Sur le site Quartz, un journaliste se pose à haute voix une question épineuse d’éducation contemporaine: dans quelle mesure peut-on jurer devant ses enfants et, question subsidiaire, ces derniers peuvent-ils être autorisés à employer des gros mots?
Derrière la réponse à cette question se dessine une manière nouvelle de composer avec les normes sociales, de s'y conformer ou de les détourner –à tout le moins, d'en avoir l'air.
Selon Michael Adams, auteur d’une défense des insanités publiée non chez un éditeur spécialisé dans l’humour mais aux Oxford University Press à paraître à la rentrée 2016, les gros mots répondent à une fonction sociale bien précise qui est de renforcer les relations à l’intérieur du groupe.
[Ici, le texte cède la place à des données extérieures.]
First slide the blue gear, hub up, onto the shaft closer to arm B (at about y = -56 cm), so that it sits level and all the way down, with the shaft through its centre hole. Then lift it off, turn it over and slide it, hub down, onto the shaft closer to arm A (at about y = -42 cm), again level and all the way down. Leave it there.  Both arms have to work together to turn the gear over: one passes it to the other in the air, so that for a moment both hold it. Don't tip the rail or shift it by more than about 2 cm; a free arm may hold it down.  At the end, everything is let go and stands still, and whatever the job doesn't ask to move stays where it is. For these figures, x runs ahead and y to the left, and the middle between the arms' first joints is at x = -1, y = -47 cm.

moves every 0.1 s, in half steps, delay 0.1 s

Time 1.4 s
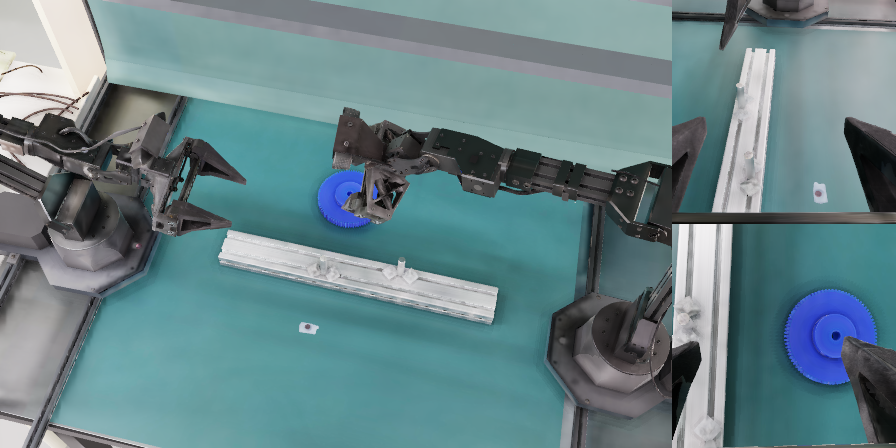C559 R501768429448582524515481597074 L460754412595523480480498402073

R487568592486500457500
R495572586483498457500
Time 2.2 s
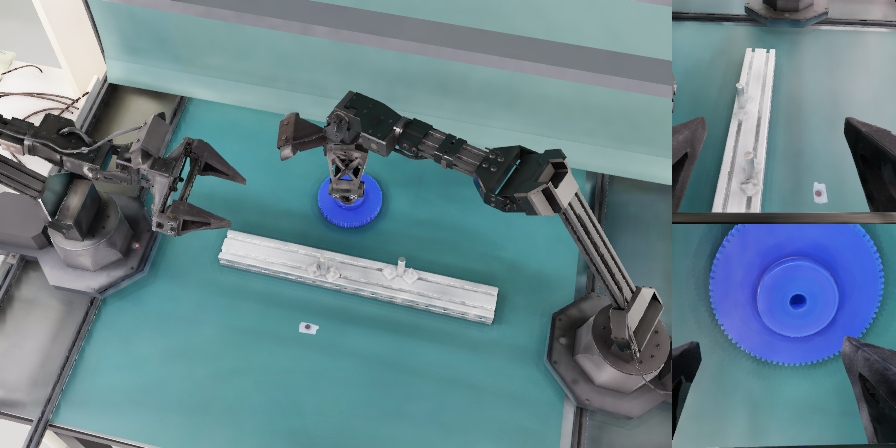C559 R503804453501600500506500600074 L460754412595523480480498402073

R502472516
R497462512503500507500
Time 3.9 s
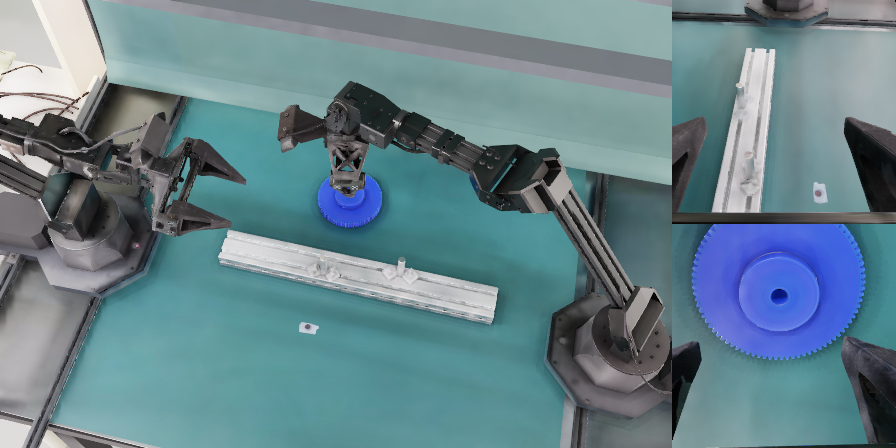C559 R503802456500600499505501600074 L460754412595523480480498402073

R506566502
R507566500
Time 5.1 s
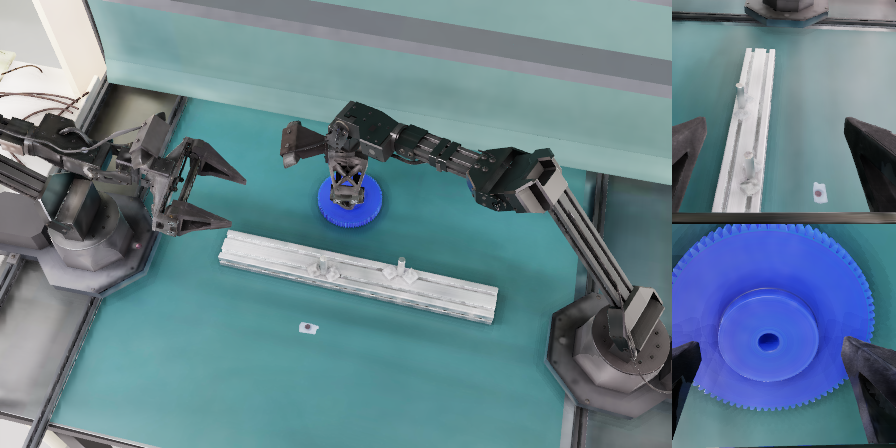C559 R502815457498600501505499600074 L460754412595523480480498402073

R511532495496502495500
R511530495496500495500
Car on jure entre gens qui se respectent et se font confiance, là où au contraire on se contrôlera pour obéir aux convenances du langage dans des cercles plus formels. «Il y a de l'intimité dans le fait de jurer, écrit l'auteur de l'article, précisément parce que vous savez que vous n'êtes pas censés le faire.»
Source: Oxford University Press.
Les gardiens d’une langue expurgée de ses grossièretés et vulgarités font valoir que la communication verbale peut s’en passer sans perdre une once d’information convoyée par les mots. Mais est-ce réellement le cas? Michael Adams défend à l’inverse de cette conception utilitaire du langage, le charme esthétique des jurons, quand ils sont employés par des orfèvres de la langue qui savent en jouer et en faire une forme de discipline littéraire à part.
Faut-il pour autant encourager les enfants à employer des gros mots? Pas dans les cadres dans lesquels ils sont proscrits, souligne l’auteur en rappelant le paradoxe des gros mots, qui est que leur attrait réside dans leur caractère transgressif. Ils doivent garder une part de leur «innacceptabilité sociale», poursuit l’auteur, car dans le cas contraire ils deviendraient des «mots normaux».
Et de conclure par cette pirouette:
«Si vous enseignez à vos enfants à employer des gros mots, vous devez leur apprendre que ce n’est pas quelque chose qu’ils sont censés faire. Car dans le cas contraire, comment sauront-ils comment le faire correctement?»